Book Review: Michael Lewis’s ‘Boomerang: Travels In The New Third World’
Today I am reviewing Michael Lewis’ new book, Boomerang: Travels in the New Third World. I have been a fan of Michael Lewis’ novels since reading Liar’s Poker, an account of the author’s four-year stint working for Salomon Brothers in the late ’80s. Lewis’ unique style blends journalism with entertainment, highlighting interesting personalities and situations, while providing enough detail to provide the casual observer useful insight without boring him.
Boomerang is a follow-up to Lewis’ 2010 novel The Big Short: Inside the Doomsday Machine, in which Lewis returned to Wall Street to identify the causes of the ongoing financial crises.
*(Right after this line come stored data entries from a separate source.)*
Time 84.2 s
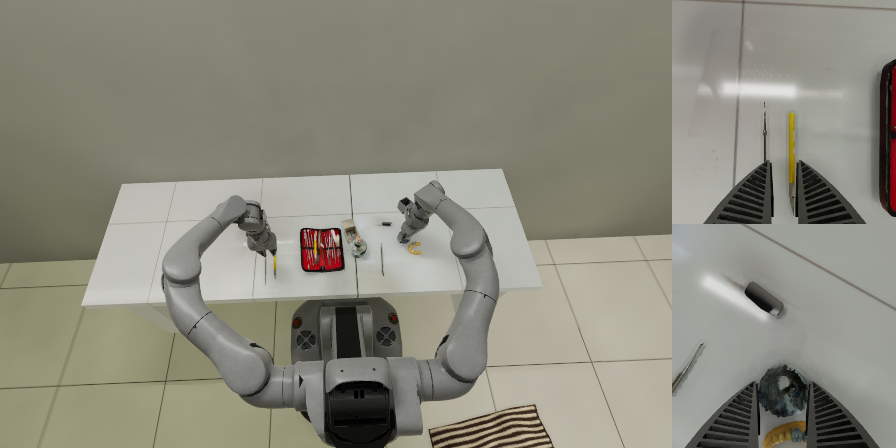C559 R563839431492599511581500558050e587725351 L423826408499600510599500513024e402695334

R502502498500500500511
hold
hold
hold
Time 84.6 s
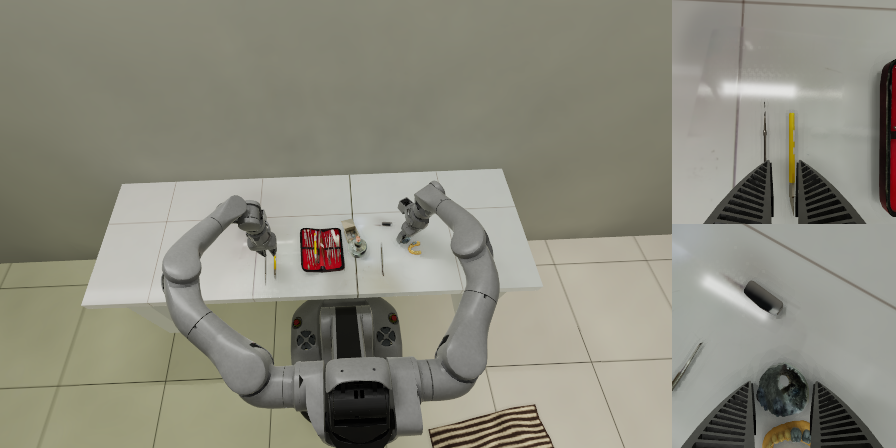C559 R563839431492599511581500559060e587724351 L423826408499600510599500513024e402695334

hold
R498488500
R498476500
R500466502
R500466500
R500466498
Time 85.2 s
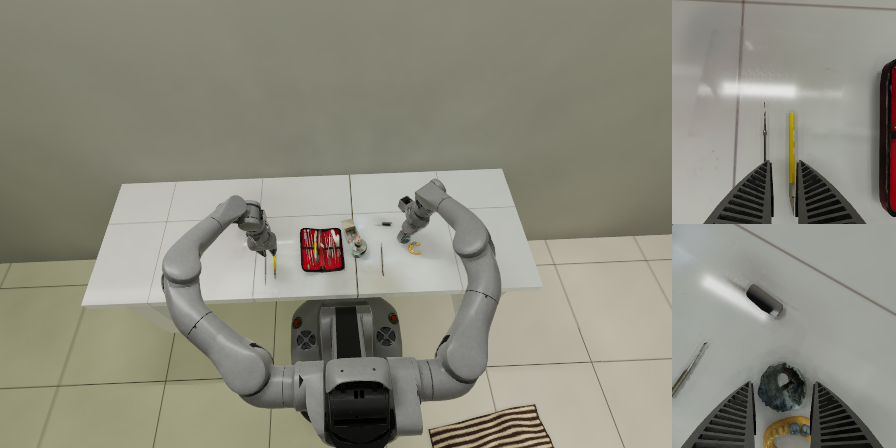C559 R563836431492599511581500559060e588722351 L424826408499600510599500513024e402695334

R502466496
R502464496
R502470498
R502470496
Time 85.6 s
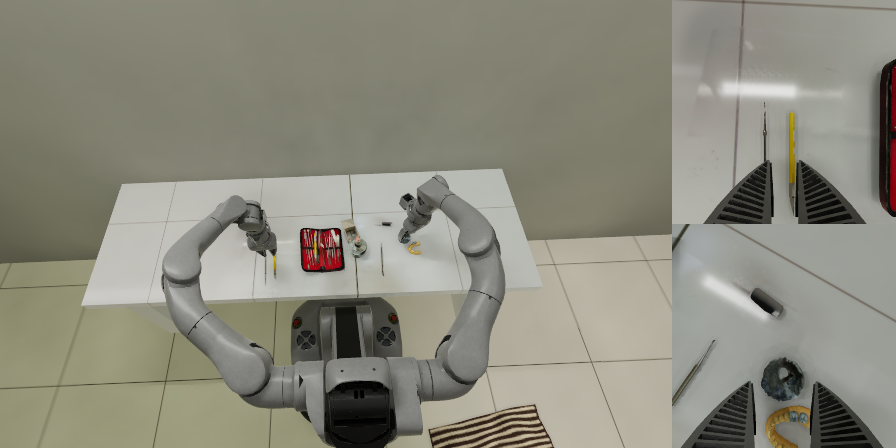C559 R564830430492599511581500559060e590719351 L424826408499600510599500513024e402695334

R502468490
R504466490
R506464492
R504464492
While that book focused largely on issues related to sub-prime mortgages in the United States, Boomerang shifts to a more global focus. Lewis travels to Iceland, Greece, Ireland, Germany and the United States (California) to answer the question: Left alone in a dark room with a pile of money, what did these people do with it?
The answers are fascinating, but perhaps most interesting is the path Lewis takes to reach these answers. He uses each chapter as a case study, using interviews and on-the-ground journalism to showcase the people and events that symbolize what that country did with the free flowing credit that was available leading up to the crisis, and how they reacted once the taps were closed.
Which way entire nations jumped when the money was made freely available to them obviously told you a lot about them: their desires, their constraints, their secret sense of themselves. How they reacted when the money was taken away was equally revealing.
While the media usually focus on the similarities between different regions’ current economic problems (i.e. too much debt), Lewis does a good job of focusing on the dissimilarities, pointing out the unique paths each country took to arrive at the present. Lewis explains why Iceland is like a hedge fund, how California is ungovernable and how in Ireland the banks sank the government while in Greece the government sank the banks.
I recommend Lewis’ book. It is a quick read, and I can guarantee you won’t be bored. If you want to learn more (in a less interesting, but perhaps more informative manner), check out John Mauldin’s Endgame: The End of the Debt SuperCycle and How it Changes Everything (Read my review here), which also looks at countries and regions individually to assess how they arrived in their current predicaments and what options they are left with.